1. Home
  2. Recipe Box

Chicken Scallop Recipe

File this chicken scallop recipe under family favorites.  It is a chicken and stuffing bake in a thick mushroom sauce that is divine.

File this chicken scallop recipe under family favorites. It is a chicken and stuffing bake in a thick mushroom sauce that is divine. #misshomemade

Chicken Scallop Recipe

For this quick easy dinner recipe, I have included a wonderful mushroom sauce. Wonderful. 

CHICKEN-n-STUFFING SCALLOP

Prepare 1/2 (1-3/4 cups) herb-seasoned stuffing according to package directions. Spread into bottom of greased 10″x6″ baking dish.

Top with cooked chicken pieces

PREHEAT oven to 325 degrees.

1/4 cup butter
1/2 cup flour
2 cups chicken broth
3 eggs, slightly beaten

In a saucepan, melt the butter and blend in the flour and a dash of salt and pepper. Add the broth and cook until mixture thickens. Stir in 1/2 cup of this mixture in with the eggs (temper) and then return back to the hot mixture. Mix well and pour over chicken in the baking dish.

Make the mushroom sauce and pour over all. 

Bake for 30 to 35 minutes or until knife inserted off-center comes out clean. Let stand 5 minutes to set and serve.

Mushroom Sauce

1 can cream of mushroom soup
1/4 cup milk
1/2 cup sour cream
1 cup sliced mushrooms

Mix the above ingredients together in a saucepan and heat through. Pour over chicken dish above before baking.

SCALLOPED CHICKEN AND STUFFING

1/2 cup butter
1/4 cup finely chopped onion
3-1/2 cups stuffing cubes 
1/2 cup hot chicken broth or stock
1-1/2 cups cubed cooked chicken
2 TBS all purpose flour
1/2 tsp salt
1-3/4 cups milk
2 eggs, slightly beaten
2 TBS snipped parsley
1/8 tsp paprika

PRHEAT oven to 350 degrees.  Grease a 1-1/2 quart baking dish.  

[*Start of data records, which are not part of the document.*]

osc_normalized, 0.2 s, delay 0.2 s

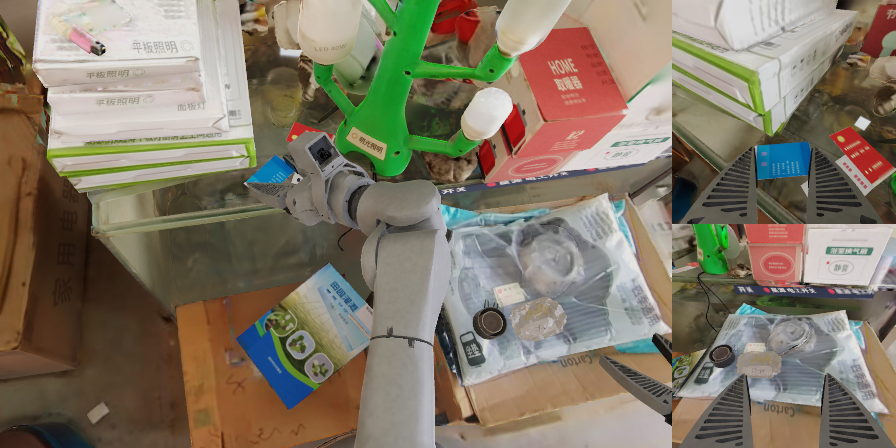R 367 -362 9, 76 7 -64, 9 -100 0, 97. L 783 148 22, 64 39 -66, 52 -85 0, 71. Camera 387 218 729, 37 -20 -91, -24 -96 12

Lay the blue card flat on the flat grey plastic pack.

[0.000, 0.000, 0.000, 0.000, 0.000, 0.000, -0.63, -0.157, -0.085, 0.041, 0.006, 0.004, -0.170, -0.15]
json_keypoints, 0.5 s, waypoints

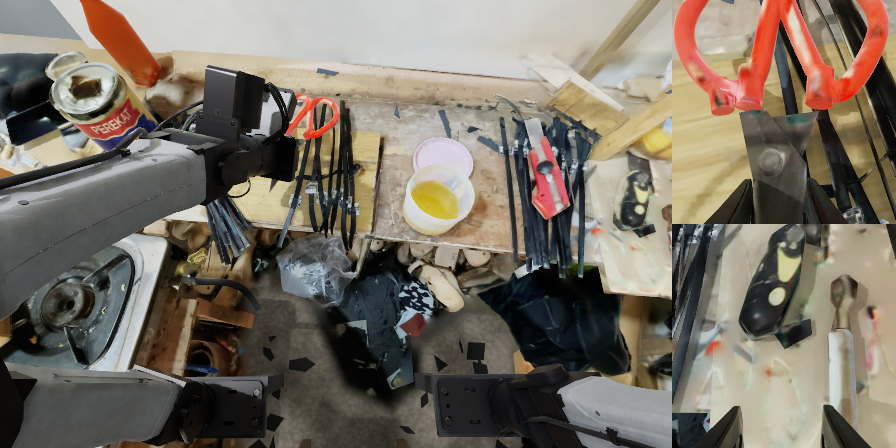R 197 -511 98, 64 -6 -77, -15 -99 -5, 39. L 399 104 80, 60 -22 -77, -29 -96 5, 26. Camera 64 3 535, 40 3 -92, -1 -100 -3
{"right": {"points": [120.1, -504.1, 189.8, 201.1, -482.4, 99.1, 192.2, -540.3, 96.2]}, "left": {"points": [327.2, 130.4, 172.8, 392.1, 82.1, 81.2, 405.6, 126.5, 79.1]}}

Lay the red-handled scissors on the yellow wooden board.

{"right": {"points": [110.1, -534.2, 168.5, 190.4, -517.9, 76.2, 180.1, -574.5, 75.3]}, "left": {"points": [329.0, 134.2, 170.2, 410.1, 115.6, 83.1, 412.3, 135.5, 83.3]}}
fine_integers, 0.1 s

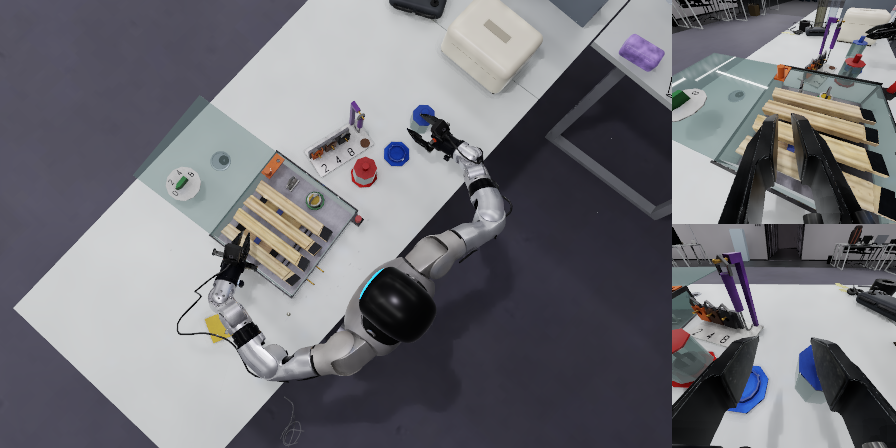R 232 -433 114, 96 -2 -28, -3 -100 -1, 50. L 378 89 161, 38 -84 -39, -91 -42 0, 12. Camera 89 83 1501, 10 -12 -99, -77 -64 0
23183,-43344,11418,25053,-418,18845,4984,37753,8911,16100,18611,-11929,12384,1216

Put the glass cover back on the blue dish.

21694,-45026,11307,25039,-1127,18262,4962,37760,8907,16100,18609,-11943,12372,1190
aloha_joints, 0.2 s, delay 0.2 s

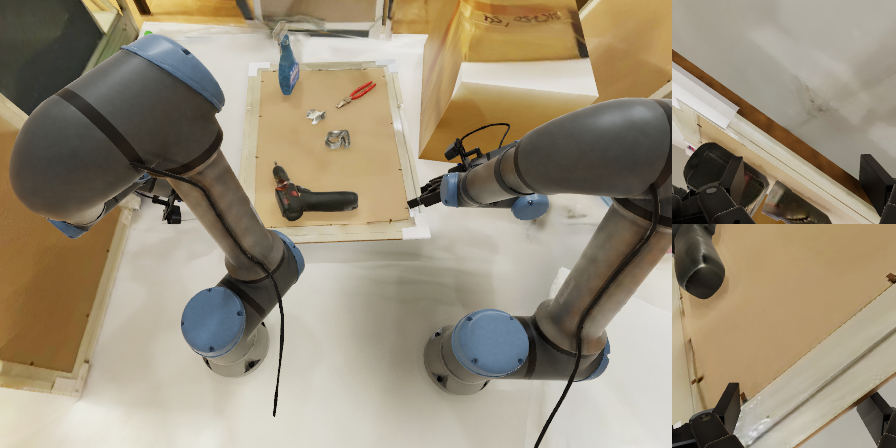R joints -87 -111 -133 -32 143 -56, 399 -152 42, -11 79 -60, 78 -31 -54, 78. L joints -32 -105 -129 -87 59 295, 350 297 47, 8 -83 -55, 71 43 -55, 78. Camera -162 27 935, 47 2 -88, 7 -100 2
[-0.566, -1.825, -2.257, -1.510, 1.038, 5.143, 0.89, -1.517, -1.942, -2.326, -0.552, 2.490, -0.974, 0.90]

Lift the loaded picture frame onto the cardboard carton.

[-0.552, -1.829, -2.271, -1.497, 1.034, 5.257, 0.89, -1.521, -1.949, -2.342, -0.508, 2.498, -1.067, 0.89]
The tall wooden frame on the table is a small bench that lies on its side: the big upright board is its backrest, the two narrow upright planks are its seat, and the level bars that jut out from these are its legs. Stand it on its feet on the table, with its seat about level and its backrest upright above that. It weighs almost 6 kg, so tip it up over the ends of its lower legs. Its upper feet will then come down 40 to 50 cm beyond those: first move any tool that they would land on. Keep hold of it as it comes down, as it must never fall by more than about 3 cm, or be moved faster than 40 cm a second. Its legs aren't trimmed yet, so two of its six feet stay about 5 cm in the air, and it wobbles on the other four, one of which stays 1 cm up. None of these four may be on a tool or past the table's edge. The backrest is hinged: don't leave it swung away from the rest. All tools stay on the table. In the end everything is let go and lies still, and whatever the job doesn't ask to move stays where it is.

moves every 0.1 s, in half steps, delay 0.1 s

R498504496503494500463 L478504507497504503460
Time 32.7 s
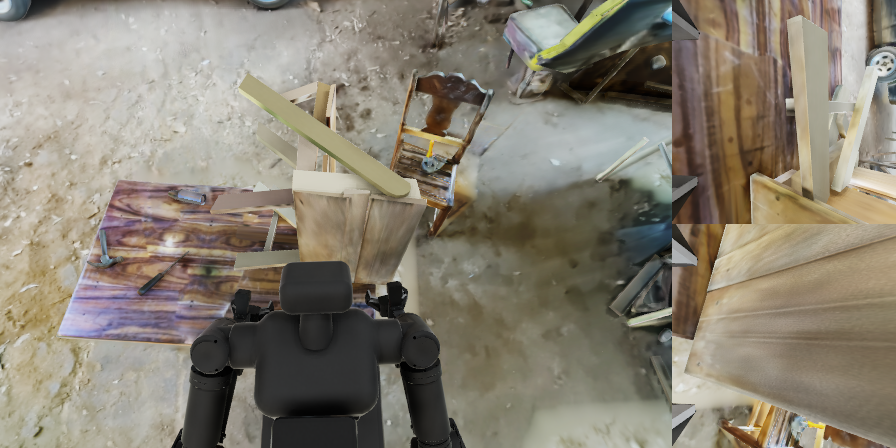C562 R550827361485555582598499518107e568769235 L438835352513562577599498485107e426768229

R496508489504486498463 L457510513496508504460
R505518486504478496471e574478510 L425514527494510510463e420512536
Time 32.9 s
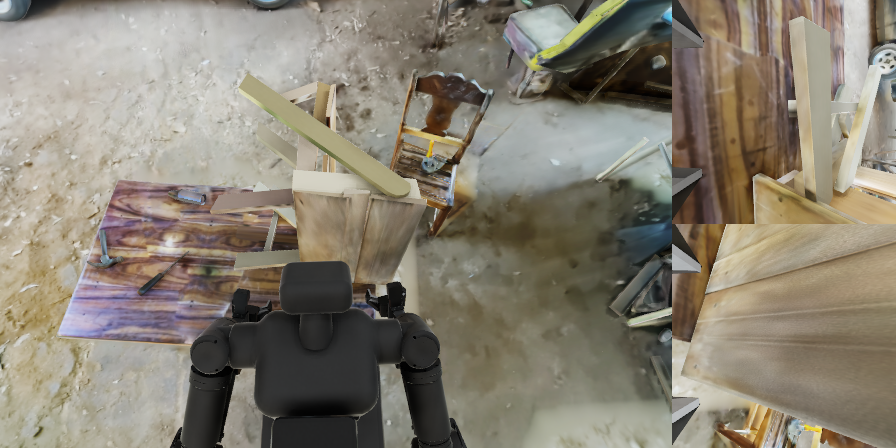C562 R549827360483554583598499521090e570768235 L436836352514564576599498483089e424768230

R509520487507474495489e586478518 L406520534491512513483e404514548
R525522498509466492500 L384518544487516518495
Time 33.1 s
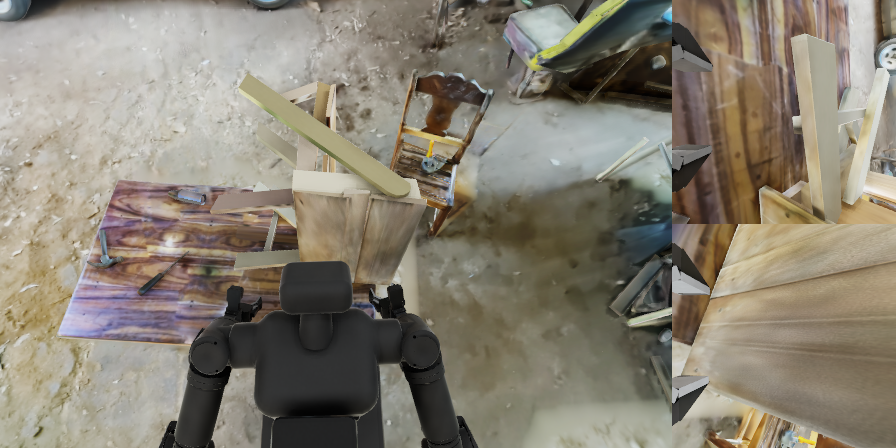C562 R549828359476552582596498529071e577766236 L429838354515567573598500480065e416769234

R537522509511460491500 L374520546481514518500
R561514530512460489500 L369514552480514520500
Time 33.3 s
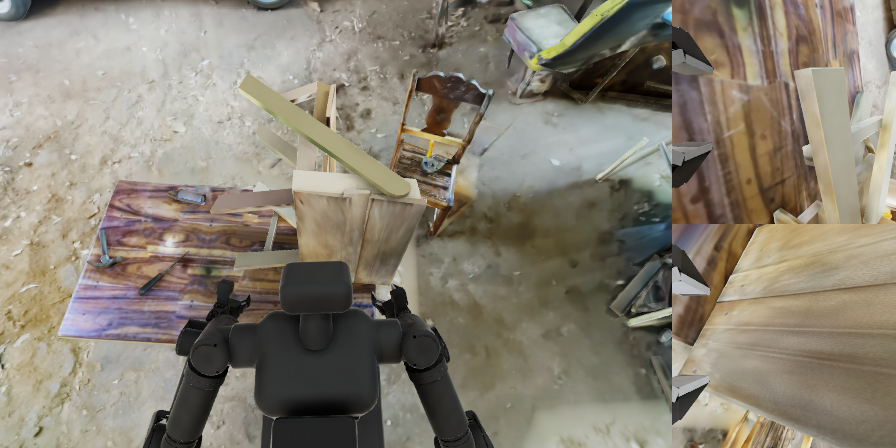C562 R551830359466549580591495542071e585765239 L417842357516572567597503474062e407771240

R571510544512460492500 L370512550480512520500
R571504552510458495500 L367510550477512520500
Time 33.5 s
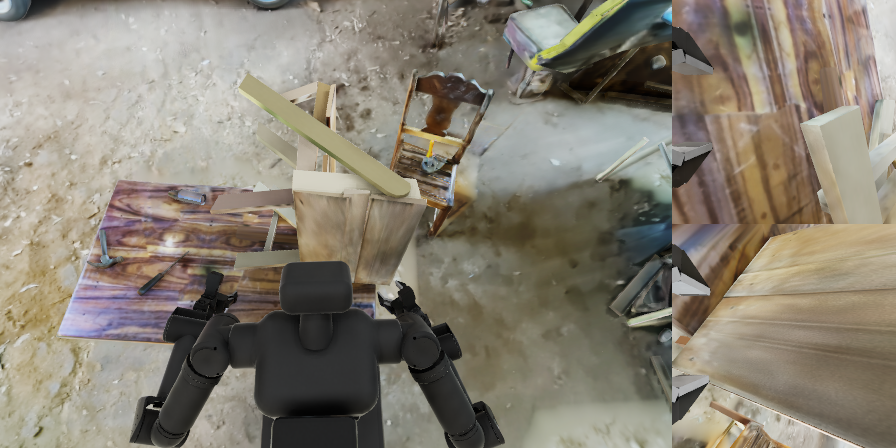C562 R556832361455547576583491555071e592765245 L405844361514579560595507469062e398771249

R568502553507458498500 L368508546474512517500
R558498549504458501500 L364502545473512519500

Melt 1/4 cup butter in medium size saucepan.  Add onion and cook over low heat until tender.  In a bowl add the stuffing cubes and pour the onion over them.  Toss lightly.  Stir while adding chicken broth.  Spread into the bottom of the prepared baking dish and top with the cubed chicken.

In the same pan in which you cooked the onions, melt the remaining 1/4 cup of butter over low heat.  Stir in the flour and salt and cook for 10 seconds or so.  Whisk in the milk until smooth.  Increase the heat to medium and cook until the mixture bubbles and thickens, whisking constantly.  Remove from heat and cool a bit so the eggs don’t cook.  Whisk in the eggs and parsley and pour over the chicken and stuffing in the pan.  Sprinkle with paprika.

Bake 30 minutes or until set.  Remove from the oven and cool 5 minutes before cutting into squares to serve.

Recipe Notes

Instead of cubing the chicken, I have purchased a rottiseire chicken and just took off the chicken in pieces and used that.  It was delicious.